You just put the new drive in and set it to be master or slave depending on which channel of the IDE you are using, set the BIOS to auto detect the drives, partion and format it and just drag the files you want to the new drive. You only want to use Ghost if you want to clone your original 'C' drive so it will be your new 'C' drive I.E. you want a bigger drive but you do not want to install everything from scratch, you just clone it.

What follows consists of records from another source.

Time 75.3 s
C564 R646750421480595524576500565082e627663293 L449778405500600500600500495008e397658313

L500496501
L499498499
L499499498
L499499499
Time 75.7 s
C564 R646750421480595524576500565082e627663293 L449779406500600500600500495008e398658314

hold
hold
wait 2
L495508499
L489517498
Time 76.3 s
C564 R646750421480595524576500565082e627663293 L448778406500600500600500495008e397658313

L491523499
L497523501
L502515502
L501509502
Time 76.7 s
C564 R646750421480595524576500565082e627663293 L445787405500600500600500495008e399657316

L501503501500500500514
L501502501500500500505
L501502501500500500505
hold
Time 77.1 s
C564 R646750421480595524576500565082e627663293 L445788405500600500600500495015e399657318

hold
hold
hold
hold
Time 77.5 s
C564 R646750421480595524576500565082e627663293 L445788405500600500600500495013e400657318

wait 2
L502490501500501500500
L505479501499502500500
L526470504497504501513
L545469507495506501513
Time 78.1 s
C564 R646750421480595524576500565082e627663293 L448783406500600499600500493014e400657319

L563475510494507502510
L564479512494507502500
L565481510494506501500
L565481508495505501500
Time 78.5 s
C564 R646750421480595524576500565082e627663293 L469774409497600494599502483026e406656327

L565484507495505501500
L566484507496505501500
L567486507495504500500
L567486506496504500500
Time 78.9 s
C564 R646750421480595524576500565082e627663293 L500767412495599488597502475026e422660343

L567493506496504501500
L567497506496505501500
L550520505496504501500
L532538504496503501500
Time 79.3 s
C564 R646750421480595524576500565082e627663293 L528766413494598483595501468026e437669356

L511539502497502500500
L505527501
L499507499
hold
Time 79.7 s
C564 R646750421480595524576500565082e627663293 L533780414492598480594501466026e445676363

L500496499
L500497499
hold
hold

Carlos, you're ALMOST correct, but not 100% (as I found out last week when trying to clone a HD this way.)
First, it doesn't matter whether or not you use the /s switch, because if you copy C:\*.* you're going to copy the system files anyway.
Second (and the most important) is that files that are in use will not be copied. Thus, if you're attempting to clone the HD, there are some necessary Windows files that won't be copied. If you execute the same command from DOS, all of the files will be copied, but with the truncated DOS filenames.
After trying to work around this for an hour or two, I gave up and used Partition Magic to copy the partition to the new HD instead. If you can live with the shortened filenames, use xcopy32 from DOS. If you're just copying directories that are not currently in use, use it from a DOS prompt in Windows and it will preserve the long filenames.
Hope this helps.
Dave

Okay when I plug in the other hard drive and have the jumpers set to slave it boots up instead of using the drive with windows on it and the drive that I hook up has nothing on it and has an error when starting like invaild system disk or something I will have to plug it in and let you know the exact error message will I still be able to use this drive and also it has like 6 partitions on it I got it from a friend how do I get rid of them after formatting I know that I'm suppose to use fdisk I think but can I delete un needed ones as well as creating just one on the drive
thanx for all your help

The message with the name brandon is the same person as slaving hard drives and I'm the one asking for help so you didn't think that it was a reply to the question I was replying to all the answers thanx for all the help once again

Brandon, you need to fdisk first, then format.
From the How-To's on the left:
Hope this helps.
Dave

You say when you set your new drive up as slave the computer tries to boot from it even though your other drive is set up as master and has windows installed on it?
If so, it's most likely your old drive is master on the secondary IDE port and your new one is slave on the primary. Either that or you have a really weird boot sequence in cmos.
Better fix that first or you might end up partitioning and formatting the wrong drive.